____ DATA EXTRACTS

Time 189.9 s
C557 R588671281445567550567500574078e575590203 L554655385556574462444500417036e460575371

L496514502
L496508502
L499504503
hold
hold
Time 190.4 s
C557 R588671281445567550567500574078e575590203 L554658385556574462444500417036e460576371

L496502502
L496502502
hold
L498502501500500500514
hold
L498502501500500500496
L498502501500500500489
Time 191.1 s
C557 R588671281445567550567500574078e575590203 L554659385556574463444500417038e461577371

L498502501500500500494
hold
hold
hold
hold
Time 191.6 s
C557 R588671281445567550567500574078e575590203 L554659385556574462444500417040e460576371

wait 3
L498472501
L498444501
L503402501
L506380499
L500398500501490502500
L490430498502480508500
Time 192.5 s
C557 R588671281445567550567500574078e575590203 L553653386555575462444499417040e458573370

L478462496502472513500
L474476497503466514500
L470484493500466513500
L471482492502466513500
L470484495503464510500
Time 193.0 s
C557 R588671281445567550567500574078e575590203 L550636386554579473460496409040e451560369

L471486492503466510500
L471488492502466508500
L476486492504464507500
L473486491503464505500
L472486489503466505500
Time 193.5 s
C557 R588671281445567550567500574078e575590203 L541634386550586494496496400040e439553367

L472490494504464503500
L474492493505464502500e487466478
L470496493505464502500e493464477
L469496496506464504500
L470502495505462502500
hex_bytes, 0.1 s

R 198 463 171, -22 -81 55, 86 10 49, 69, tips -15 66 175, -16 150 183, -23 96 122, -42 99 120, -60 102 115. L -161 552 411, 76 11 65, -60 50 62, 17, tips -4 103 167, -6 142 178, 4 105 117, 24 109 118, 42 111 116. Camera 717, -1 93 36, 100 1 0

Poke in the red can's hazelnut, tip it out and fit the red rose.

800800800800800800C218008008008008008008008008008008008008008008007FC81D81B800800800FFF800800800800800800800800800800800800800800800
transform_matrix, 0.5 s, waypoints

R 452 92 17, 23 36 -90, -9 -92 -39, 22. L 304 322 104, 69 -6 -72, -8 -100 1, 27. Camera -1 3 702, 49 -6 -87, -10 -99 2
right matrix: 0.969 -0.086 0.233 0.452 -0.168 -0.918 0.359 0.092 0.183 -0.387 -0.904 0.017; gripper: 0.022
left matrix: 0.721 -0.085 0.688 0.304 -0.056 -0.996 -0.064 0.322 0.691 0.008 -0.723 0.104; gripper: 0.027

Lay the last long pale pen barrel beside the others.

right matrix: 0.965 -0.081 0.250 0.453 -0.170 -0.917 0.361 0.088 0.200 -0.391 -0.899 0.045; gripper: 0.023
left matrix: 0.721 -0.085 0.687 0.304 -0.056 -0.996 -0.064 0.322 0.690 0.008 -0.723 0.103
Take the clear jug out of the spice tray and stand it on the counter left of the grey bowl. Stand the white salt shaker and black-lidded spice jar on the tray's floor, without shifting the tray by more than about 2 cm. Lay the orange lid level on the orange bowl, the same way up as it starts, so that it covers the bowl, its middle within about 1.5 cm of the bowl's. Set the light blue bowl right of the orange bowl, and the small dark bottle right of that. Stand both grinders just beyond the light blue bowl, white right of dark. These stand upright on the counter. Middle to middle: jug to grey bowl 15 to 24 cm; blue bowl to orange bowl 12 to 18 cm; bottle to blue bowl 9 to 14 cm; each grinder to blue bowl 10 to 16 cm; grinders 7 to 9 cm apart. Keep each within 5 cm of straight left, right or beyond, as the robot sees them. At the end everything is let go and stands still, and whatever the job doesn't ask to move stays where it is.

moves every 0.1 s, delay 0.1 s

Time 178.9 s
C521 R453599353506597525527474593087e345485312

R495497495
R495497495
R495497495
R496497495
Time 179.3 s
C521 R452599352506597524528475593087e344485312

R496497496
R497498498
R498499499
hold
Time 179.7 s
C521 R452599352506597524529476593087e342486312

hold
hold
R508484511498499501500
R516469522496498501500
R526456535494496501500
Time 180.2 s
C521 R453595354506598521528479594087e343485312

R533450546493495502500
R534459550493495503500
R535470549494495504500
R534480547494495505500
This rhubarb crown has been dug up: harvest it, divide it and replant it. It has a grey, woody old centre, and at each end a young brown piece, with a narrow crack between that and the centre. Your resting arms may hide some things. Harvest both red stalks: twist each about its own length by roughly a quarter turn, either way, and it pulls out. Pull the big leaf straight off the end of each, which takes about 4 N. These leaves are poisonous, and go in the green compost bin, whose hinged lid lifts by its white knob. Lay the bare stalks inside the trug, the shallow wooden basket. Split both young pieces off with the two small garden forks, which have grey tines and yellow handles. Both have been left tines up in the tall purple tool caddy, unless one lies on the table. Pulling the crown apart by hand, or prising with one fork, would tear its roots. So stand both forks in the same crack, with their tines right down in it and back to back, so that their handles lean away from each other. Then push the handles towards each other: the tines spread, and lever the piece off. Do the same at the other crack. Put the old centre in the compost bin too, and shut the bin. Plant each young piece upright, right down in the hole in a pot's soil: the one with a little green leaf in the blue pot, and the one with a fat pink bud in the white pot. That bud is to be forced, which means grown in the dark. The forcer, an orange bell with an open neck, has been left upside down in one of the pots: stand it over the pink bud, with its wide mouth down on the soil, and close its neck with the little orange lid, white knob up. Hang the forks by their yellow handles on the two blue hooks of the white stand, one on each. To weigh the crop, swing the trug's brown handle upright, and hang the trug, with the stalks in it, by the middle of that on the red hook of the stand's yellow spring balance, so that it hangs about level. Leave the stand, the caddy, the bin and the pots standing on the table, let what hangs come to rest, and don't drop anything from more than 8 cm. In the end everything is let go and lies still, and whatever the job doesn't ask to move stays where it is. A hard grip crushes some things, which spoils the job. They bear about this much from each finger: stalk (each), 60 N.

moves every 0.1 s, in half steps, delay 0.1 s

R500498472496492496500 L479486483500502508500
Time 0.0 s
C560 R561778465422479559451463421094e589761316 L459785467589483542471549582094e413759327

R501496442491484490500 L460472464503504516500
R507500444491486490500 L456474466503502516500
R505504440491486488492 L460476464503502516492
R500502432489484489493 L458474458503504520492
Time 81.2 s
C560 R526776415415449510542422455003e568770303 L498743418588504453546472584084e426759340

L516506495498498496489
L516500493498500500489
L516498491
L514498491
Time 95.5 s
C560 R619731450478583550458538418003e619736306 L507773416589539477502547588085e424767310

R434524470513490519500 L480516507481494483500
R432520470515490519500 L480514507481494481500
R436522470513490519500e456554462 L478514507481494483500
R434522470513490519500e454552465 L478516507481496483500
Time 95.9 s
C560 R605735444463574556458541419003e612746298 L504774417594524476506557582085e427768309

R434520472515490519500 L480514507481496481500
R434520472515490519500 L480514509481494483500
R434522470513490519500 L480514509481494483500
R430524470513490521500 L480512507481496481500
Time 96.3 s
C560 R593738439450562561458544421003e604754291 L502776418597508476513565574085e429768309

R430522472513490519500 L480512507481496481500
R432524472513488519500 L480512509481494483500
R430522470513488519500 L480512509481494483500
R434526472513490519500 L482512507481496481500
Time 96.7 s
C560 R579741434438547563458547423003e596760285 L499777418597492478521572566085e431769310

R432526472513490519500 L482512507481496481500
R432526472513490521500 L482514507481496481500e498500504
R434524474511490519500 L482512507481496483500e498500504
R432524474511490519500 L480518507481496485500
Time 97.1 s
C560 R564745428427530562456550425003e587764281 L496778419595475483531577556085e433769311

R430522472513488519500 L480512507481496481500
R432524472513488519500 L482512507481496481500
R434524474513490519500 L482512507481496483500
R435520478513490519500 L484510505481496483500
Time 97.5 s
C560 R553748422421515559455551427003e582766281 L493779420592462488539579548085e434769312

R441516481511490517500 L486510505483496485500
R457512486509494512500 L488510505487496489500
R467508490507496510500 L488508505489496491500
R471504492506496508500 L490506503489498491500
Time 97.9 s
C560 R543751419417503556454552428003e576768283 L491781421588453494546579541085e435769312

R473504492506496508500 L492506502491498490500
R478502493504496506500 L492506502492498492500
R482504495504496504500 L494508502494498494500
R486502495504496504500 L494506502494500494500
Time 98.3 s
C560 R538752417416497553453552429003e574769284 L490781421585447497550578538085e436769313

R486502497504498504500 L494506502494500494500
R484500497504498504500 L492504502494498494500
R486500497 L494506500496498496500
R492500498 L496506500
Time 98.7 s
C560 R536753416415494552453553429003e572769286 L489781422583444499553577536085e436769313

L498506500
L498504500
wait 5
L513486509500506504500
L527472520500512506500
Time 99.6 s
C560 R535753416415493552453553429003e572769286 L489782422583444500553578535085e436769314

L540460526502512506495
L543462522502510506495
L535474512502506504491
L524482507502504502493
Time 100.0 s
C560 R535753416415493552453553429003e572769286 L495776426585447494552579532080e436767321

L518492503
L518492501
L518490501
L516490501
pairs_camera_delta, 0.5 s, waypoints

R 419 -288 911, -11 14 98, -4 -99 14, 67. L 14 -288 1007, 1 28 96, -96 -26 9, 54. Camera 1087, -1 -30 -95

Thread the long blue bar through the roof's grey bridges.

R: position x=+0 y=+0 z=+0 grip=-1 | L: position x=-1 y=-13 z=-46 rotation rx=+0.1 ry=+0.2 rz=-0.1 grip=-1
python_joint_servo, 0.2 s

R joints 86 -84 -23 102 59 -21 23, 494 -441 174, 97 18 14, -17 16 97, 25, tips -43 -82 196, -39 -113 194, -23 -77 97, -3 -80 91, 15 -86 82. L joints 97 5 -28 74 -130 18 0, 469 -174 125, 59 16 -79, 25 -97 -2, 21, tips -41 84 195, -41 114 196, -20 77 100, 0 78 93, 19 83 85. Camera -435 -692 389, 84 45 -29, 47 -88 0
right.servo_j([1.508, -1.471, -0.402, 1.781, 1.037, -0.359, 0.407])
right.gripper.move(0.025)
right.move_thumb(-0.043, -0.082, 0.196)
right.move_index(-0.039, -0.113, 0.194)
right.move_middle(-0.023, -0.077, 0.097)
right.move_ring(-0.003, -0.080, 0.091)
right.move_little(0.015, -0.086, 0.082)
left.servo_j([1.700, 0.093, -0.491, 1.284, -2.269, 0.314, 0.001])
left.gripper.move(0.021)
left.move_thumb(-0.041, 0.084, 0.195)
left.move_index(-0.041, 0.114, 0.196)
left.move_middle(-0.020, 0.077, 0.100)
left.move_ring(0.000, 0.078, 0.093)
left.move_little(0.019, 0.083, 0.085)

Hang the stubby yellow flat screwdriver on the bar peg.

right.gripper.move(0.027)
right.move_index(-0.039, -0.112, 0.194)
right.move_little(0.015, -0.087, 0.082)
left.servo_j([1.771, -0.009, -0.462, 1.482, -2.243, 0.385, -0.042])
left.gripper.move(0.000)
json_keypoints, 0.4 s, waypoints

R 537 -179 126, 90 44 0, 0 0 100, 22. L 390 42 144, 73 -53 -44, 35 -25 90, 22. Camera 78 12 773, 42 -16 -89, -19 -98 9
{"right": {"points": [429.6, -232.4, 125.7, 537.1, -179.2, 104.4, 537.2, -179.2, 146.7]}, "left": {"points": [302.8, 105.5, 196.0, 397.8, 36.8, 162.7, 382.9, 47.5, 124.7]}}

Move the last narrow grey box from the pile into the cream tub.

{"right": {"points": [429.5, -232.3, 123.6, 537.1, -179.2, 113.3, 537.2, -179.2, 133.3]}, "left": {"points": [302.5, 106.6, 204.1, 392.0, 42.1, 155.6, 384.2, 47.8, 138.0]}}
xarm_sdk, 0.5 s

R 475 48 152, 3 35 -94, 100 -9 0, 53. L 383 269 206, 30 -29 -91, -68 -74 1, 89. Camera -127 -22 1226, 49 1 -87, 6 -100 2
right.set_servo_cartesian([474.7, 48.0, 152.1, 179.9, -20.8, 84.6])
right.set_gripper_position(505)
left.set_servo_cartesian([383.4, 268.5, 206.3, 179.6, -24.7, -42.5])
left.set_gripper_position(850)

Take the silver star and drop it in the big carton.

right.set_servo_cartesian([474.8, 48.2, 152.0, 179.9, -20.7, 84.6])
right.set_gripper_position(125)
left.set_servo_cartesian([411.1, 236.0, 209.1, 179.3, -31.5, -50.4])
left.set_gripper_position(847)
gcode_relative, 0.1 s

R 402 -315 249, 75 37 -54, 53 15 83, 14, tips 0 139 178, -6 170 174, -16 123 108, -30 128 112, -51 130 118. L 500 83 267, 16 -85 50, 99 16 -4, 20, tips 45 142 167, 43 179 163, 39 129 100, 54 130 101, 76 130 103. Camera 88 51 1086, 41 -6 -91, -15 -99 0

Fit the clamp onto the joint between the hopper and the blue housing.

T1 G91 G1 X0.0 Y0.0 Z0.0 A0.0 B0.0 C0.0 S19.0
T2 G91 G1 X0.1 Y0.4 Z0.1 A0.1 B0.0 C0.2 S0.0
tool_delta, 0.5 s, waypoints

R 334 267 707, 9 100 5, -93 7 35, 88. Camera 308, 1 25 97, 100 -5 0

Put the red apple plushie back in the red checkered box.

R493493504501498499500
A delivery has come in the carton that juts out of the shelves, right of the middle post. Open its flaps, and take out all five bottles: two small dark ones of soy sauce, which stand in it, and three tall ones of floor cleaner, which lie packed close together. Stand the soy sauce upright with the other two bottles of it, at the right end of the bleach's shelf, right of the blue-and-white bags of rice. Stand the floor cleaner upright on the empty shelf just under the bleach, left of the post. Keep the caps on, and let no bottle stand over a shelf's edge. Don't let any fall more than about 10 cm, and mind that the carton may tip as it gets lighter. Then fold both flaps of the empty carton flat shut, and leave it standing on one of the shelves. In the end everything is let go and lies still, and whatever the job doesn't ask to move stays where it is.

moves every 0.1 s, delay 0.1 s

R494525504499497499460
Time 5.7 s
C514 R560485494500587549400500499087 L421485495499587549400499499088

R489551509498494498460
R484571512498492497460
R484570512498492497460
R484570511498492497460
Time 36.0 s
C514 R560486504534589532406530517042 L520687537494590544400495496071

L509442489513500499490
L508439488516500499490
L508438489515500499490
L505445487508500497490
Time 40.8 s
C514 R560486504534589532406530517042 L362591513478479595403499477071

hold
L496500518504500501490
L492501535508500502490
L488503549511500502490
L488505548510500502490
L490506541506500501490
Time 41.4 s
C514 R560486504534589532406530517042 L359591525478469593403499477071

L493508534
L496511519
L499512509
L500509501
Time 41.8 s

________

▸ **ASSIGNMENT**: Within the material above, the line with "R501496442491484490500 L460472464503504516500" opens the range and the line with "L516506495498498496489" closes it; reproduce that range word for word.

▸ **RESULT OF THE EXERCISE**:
R501496442491484490500 L460472464503504516500
R507500444491486490500 L456474466503502516500
R505504440491486488492 L460476464503502516492
R500502432489484489493 L458474458503504520492
Time 81.2 s
C560 R526776415415449510542422455003e568770303 L498743418588504453546472584084e426759340

L516506495498498496489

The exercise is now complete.